Fix Meetings to Flatten the Hierarchy
Many companies waited until remote work was forced on them to start experimenting, so it isn’t surprising that challenges come with the benefits. Flexible work can be shaped more effectively in the future, since it’s here to stay in some form. So how can it be improved?
For the past ten years, Model Meetings parent company, Science House has been training cohorts within our client companies to be half investigative journalist and half entrepreneur. We have trained hundreds of individuals to conduct interviews across their organizations and report the findings back to Science House anonymously (we know the name of the interviewer but not their interviewee) on a monthly basis. Our database is massive, and the patterns from our findings across industries are clear. We can tell you almost every problem your company is likely to face from the first day your CEO mentions a “digital transformation” on an earnings call, for example. We can tell you where to watch for trap doors no matter how good a merger or acquisition looks on paper. We can tell you what happens when leaders think culture is the word “innovation” painted on a wall but bureaucratic clutter and apathy stand in the way of creating and implementing ideas. It was this work in large part that led us to create Model Meetings.

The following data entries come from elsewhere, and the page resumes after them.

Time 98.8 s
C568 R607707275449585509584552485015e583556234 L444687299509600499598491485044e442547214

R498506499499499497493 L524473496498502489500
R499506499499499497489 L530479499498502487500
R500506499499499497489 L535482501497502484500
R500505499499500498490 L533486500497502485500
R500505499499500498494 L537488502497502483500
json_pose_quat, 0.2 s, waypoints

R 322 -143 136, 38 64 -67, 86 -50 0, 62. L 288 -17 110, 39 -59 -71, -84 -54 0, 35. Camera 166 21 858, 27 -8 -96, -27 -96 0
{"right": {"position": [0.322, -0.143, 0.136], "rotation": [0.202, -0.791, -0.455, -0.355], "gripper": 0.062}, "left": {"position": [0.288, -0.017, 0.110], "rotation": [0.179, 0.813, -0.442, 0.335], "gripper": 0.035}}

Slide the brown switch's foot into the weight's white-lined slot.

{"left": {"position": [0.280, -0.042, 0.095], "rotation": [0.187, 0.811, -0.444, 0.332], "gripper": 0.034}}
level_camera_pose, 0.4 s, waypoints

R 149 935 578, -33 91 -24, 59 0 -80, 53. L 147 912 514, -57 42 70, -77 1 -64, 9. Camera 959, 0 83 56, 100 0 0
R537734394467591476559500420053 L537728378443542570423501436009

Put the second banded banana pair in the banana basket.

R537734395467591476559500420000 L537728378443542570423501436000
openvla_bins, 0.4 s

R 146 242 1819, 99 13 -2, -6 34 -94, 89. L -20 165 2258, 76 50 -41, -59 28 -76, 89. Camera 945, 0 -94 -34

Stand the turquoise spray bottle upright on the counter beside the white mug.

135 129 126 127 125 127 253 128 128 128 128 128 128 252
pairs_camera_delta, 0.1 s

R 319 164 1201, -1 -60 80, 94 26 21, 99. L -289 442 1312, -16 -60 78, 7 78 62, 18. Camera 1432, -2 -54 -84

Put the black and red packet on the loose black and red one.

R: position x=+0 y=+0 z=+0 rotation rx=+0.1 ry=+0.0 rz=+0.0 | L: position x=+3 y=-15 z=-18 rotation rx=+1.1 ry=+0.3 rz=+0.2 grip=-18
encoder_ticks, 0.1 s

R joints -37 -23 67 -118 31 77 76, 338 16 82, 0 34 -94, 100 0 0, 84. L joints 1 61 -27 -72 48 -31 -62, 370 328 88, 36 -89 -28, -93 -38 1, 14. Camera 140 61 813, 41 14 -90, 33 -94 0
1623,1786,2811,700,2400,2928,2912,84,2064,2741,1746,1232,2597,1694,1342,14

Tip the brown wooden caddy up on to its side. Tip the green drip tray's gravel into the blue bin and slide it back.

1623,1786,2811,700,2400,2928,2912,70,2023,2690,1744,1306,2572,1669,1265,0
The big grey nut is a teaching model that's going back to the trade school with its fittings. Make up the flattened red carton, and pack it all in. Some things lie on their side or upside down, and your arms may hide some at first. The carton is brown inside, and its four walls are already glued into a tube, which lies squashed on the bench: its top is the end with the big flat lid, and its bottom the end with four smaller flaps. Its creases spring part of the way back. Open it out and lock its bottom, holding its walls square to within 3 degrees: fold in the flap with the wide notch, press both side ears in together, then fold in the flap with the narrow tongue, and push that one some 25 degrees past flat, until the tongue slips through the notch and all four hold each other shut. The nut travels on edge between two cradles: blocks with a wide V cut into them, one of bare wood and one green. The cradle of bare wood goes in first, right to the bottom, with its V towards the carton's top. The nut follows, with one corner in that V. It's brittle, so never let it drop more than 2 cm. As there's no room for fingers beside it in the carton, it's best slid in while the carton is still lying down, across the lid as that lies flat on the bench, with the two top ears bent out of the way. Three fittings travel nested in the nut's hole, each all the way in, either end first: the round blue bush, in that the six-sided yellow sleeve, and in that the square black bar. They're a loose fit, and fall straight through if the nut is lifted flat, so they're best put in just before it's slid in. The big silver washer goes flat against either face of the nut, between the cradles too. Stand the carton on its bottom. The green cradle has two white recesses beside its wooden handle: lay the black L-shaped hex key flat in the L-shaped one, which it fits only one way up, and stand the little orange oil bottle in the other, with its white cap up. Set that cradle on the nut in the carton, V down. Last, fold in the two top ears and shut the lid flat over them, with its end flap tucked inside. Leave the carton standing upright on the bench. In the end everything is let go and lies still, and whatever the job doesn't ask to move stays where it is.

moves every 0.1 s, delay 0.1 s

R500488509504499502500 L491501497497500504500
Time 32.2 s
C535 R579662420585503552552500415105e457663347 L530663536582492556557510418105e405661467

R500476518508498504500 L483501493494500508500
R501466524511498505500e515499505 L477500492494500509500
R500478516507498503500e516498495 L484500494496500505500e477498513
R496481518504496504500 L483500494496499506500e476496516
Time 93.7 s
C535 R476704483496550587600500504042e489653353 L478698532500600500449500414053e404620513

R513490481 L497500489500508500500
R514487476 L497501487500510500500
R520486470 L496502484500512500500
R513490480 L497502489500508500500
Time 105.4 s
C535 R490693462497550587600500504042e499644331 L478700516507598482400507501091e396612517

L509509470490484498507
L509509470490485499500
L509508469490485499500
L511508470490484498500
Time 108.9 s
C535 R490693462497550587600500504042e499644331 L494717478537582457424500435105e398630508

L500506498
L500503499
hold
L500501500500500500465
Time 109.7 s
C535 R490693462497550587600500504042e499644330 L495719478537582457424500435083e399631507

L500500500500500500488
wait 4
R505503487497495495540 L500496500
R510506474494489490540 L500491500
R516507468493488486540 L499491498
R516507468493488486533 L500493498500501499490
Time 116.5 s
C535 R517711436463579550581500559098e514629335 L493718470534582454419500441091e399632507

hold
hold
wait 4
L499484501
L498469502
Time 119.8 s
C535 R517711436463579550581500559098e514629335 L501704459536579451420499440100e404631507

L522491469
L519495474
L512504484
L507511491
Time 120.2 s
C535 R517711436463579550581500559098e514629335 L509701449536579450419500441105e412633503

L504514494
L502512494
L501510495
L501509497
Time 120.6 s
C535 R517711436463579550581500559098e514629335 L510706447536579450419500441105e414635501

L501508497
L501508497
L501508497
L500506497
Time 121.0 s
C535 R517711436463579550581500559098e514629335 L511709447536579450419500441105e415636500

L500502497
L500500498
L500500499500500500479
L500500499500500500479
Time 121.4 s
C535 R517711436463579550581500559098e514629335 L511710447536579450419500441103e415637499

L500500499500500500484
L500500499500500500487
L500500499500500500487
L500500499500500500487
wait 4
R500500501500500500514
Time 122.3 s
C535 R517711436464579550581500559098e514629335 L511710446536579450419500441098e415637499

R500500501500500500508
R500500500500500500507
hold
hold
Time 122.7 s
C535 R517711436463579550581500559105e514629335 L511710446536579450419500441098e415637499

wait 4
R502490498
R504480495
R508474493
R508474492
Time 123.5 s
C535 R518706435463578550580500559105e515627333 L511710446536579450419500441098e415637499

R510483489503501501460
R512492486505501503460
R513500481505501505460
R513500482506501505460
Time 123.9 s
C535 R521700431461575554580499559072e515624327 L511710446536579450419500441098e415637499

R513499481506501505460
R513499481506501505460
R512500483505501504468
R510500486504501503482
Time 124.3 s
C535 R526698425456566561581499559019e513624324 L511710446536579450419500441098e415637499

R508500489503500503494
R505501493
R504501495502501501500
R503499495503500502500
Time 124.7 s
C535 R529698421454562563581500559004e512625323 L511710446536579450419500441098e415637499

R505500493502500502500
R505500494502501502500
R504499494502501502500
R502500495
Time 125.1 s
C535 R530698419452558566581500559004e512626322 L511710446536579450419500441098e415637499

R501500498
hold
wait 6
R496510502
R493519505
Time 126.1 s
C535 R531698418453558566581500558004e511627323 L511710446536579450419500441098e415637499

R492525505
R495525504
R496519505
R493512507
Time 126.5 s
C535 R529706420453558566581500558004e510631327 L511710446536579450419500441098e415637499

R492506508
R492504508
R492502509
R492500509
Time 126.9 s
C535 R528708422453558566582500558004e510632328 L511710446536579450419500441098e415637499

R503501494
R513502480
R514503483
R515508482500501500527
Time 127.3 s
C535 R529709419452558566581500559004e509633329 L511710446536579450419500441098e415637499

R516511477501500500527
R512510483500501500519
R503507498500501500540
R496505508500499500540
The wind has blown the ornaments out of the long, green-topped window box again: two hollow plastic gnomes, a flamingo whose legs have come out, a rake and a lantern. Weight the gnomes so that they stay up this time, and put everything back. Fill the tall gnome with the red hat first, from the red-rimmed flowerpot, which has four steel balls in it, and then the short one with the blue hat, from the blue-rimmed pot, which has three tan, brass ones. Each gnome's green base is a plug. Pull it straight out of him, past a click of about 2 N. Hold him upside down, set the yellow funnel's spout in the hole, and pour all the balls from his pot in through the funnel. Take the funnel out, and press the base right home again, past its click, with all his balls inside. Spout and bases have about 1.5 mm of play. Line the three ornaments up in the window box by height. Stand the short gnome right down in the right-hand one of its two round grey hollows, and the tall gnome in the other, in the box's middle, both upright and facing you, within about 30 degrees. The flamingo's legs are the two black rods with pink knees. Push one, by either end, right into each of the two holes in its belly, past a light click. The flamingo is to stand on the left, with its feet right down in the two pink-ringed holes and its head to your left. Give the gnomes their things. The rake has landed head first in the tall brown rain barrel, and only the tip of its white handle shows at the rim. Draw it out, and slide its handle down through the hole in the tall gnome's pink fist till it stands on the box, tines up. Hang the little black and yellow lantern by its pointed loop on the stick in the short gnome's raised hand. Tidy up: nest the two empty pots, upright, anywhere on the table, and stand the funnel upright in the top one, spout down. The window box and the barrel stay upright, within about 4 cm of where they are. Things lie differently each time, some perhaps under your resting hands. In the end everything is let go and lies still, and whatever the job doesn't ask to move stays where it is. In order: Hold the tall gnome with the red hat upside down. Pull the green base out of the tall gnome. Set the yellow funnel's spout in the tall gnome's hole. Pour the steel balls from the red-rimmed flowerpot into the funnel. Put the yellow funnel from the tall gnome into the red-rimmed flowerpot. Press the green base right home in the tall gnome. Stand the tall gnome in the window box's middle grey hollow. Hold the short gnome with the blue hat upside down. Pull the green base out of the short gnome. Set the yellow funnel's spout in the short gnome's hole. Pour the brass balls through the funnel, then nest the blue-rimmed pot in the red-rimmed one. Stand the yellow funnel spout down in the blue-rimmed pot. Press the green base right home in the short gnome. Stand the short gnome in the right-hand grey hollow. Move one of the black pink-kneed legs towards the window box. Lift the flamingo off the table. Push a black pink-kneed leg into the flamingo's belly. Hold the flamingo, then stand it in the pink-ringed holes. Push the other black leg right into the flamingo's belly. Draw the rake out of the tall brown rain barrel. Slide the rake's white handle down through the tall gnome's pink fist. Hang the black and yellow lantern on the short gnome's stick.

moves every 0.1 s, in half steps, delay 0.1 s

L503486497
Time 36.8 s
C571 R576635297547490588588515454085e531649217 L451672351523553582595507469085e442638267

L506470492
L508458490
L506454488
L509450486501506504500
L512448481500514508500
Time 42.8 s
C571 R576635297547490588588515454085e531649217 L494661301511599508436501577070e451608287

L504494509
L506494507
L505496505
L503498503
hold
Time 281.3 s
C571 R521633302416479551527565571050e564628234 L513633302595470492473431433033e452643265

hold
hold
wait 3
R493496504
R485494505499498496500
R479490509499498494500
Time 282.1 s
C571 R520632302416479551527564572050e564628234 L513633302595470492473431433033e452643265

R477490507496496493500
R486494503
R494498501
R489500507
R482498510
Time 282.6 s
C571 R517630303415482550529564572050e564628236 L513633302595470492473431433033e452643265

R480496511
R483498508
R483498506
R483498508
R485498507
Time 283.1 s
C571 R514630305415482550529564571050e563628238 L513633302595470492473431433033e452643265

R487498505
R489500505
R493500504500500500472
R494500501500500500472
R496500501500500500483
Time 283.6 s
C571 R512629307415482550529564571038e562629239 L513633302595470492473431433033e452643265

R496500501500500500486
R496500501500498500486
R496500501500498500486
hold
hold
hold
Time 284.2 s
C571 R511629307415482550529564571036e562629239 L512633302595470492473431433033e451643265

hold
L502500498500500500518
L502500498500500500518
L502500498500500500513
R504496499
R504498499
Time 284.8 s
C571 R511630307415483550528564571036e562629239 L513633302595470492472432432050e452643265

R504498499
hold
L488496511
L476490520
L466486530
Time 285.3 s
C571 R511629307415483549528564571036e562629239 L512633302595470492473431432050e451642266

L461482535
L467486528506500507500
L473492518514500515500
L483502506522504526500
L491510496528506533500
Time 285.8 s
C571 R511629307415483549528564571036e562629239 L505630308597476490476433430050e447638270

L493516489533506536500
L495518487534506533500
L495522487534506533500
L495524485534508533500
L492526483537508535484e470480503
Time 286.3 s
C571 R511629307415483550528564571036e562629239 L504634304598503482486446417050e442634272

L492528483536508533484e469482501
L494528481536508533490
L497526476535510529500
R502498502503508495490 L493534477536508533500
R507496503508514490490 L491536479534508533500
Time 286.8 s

Harvard Business Review interviewed and surveyed senior leaders at five global businesses spanning manufacturing to consumer-facing sectors, to find out what are their biggest challenges in managing in the hybrid mode. Their observations align with problems we have seen. Here we will put a few of them in context and make recommendations based on our experience across industries.
Body Language
HBR respondents noted the difficulty of not being able to read body language in meetings as clearly as they can in person. The important question to ask is: what is it that body language does to influence the relationship of the group to the group’s goal? This sounds like a simple question that minimizes the importance of a critical social cue, but it’s really the opposite. If body language is the most critical way people reveal their thoughts and feelings, you might not have enough clear communication and role clarity.
Role Clarity
Those interviewed for the HBR piece revealed “the virtual world does not treat roles and tasks equally.” CEOs often say that they are “quite satisfied with how effective their team has been in a virtual format. Yet, second- to third-level executives, such as the VPs and country leads just below the global executive team, are more skeptical.”
In general, most CEOs don’t really know what’s happening when it comes to execution any more than the average individual contributor can fully understand the executive decision-making process. This was true before remote work became the norm, and it’s true now. Science House created Model Meetings to close the gap between strategy and execution. It doesn't help much to make unproductive meetings slightly shorter so you could make it to your next unproductive meeting on time and if you’re lucky take a break in between. Our goal is to improve the essence of how a company does business for better results and less stress. This starts with role clarity, which is one of the most pervasive challenges we see in Sense & Adapt month after month, year after year, company after company. This is especially true in organizations attempting to shift to a more agile approach when it comes to development of software or the business. New ways of working demand new levels of clarity, and it’s an ongoing process of assessment, like tuning the strings of an instrument before you play.
Flattening the Hierarchy
“Many executives said that in a hybrid setting, their organizations have been moving further towards a flatter hierarchy,” according to HBR. “Most have also been seeking to boost the empowerment of employees, who need to make more and quicker connections across geographies and business units during Covid-19. Executives noted that collaboration across business units has helped foster innovation; some even said that best practice sharing among industry players has increased.”
Science House clients often state a desire for a flatter hierarchy, but it’s painful to put into practice because the org chart is the org chart and someone has to make decisions. From a Model Meetings perspective, it’s about making better decisions. The flatter the org, the better the decisions. Model Meetings is not a linear system. It’s a flywheel that starts with learning to generate knowledge, innovation to generate ideas, commitment to generate sound decisions and alignment to produce a plan infused with all of these steps. And the plan doesn’t remain fixed. Priorities shift, emergencies shatter the status quo, new awareness wakes people up. Customer needs evolve.
One answer to all of these problems is to improve the way we encounter each other and our work. Those encounters have a name: meetings. Model powerful meetings from the top and you will achieve more role and process clarity and a flatter, more functional organization.